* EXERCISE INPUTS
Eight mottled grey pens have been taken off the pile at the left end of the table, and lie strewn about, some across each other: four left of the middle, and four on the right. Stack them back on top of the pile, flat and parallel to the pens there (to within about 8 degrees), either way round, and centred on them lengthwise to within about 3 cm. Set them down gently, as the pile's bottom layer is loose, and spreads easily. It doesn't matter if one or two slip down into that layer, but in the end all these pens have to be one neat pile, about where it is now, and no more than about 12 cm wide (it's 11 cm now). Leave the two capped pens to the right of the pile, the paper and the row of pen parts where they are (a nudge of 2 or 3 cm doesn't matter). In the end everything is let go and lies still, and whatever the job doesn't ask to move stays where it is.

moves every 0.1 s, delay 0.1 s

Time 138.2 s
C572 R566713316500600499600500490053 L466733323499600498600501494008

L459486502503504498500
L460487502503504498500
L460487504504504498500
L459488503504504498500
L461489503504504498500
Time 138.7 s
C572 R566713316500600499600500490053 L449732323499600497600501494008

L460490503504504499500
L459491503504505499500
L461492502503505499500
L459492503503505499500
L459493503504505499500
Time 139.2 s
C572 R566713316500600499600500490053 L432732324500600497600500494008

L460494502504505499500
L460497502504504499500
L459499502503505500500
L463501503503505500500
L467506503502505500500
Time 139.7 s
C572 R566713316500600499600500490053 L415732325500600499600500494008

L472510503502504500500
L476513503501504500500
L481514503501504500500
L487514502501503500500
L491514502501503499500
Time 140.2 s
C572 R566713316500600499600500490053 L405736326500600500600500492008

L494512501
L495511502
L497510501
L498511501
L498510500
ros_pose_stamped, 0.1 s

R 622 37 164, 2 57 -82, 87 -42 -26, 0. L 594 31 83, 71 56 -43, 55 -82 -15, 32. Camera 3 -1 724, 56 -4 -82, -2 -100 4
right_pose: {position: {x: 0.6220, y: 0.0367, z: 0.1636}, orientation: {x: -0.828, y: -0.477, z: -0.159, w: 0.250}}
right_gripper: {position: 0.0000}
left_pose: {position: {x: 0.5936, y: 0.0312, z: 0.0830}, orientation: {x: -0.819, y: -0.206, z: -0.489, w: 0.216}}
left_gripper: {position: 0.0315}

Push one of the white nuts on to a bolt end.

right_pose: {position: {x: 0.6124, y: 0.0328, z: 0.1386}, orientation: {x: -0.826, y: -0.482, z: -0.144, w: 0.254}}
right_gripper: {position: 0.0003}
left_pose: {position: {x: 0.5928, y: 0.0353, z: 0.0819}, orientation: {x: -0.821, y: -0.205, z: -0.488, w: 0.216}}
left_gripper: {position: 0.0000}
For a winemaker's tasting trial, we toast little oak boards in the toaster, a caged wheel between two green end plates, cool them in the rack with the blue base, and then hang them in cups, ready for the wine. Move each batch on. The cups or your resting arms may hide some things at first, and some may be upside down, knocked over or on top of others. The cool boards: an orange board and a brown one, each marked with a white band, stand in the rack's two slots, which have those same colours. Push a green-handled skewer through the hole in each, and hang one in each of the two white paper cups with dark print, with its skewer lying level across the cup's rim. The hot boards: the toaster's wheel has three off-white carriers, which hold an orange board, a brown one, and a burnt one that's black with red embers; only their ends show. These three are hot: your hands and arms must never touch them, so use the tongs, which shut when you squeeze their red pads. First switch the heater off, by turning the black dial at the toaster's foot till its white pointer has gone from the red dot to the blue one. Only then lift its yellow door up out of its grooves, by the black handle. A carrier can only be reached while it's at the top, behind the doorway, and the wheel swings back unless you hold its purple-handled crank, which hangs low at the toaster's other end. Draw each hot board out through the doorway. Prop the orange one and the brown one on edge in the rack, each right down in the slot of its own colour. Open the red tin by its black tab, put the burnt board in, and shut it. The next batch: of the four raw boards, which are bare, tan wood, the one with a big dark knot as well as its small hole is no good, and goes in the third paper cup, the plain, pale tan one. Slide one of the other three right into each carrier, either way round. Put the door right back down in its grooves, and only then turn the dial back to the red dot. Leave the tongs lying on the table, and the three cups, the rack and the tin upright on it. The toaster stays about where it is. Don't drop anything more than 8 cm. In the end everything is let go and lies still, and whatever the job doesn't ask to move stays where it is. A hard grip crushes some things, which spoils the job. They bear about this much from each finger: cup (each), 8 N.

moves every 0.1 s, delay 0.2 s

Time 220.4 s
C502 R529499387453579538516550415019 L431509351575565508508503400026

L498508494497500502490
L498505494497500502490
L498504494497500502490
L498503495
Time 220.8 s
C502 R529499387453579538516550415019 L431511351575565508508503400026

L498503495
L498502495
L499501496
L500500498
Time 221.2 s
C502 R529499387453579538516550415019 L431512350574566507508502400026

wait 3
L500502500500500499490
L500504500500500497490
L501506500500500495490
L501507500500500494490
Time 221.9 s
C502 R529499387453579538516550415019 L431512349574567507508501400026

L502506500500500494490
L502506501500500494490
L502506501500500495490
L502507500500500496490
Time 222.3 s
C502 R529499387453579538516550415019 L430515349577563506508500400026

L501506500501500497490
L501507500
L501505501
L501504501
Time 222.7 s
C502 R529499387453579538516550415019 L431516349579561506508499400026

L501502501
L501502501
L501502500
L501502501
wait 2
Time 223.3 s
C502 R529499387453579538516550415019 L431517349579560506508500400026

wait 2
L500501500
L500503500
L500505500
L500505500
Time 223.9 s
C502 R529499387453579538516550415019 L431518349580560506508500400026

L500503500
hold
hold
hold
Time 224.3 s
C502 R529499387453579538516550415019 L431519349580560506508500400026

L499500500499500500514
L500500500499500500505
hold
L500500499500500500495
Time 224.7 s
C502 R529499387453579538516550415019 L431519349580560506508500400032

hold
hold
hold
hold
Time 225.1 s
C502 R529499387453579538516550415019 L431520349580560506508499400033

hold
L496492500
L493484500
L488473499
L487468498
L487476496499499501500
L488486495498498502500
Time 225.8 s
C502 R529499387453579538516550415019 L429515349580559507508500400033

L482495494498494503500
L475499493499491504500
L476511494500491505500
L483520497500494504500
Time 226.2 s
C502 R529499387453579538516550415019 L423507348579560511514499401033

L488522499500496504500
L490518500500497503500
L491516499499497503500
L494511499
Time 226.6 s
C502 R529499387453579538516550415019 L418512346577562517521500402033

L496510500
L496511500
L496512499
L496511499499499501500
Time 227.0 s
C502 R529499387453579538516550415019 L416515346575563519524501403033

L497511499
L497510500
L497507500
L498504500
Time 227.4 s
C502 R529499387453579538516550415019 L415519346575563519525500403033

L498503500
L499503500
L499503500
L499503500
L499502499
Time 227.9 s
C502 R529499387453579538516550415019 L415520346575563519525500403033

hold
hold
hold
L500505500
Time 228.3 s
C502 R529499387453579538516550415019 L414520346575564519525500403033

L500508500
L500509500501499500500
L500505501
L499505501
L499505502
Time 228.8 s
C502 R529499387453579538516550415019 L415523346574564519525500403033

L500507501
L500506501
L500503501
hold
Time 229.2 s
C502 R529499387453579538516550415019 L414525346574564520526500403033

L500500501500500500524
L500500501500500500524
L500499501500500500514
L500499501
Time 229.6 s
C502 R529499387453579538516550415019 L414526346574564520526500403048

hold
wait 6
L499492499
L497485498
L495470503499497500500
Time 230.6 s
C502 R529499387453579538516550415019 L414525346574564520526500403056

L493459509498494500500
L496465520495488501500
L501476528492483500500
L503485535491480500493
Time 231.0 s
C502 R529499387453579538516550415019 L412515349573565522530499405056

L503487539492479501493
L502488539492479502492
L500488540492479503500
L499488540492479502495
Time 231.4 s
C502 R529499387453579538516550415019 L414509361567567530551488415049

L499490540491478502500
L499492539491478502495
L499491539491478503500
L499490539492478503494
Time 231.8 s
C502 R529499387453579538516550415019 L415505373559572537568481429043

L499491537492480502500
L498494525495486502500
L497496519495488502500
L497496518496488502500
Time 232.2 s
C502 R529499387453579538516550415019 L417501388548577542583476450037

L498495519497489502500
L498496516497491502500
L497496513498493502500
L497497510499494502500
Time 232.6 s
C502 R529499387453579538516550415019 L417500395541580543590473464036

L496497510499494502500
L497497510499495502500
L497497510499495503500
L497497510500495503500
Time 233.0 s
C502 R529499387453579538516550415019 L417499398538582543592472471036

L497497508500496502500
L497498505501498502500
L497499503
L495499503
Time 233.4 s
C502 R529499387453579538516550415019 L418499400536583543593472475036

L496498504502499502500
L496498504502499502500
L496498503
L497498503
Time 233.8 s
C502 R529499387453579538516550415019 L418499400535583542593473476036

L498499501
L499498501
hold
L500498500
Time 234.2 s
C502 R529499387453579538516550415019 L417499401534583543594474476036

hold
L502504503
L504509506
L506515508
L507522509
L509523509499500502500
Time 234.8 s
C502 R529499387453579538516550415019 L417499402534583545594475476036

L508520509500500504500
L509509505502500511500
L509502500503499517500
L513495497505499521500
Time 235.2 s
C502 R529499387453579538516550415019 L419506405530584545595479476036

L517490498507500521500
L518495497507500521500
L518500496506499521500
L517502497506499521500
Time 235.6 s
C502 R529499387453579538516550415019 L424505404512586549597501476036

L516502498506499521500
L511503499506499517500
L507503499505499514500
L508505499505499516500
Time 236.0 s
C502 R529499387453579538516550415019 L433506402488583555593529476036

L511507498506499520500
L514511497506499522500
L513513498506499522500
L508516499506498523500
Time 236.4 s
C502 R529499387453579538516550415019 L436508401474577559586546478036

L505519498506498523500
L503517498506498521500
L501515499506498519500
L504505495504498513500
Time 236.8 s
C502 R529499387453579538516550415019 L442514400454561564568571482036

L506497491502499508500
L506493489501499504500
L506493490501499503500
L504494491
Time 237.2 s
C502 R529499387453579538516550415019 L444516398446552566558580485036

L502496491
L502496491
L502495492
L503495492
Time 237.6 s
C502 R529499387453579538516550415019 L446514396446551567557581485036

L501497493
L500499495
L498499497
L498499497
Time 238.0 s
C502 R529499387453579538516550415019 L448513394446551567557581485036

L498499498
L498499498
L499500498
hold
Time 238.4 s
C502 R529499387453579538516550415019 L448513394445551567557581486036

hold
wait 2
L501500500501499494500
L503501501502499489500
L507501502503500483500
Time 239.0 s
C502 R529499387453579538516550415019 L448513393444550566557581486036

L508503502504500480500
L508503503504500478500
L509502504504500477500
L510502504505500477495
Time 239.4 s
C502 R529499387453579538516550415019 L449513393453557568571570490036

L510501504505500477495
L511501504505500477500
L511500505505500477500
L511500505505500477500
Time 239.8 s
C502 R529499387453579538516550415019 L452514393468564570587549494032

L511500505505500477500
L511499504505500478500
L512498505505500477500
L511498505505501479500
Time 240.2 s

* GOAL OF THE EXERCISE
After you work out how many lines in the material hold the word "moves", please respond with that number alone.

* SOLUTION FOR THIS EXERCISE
2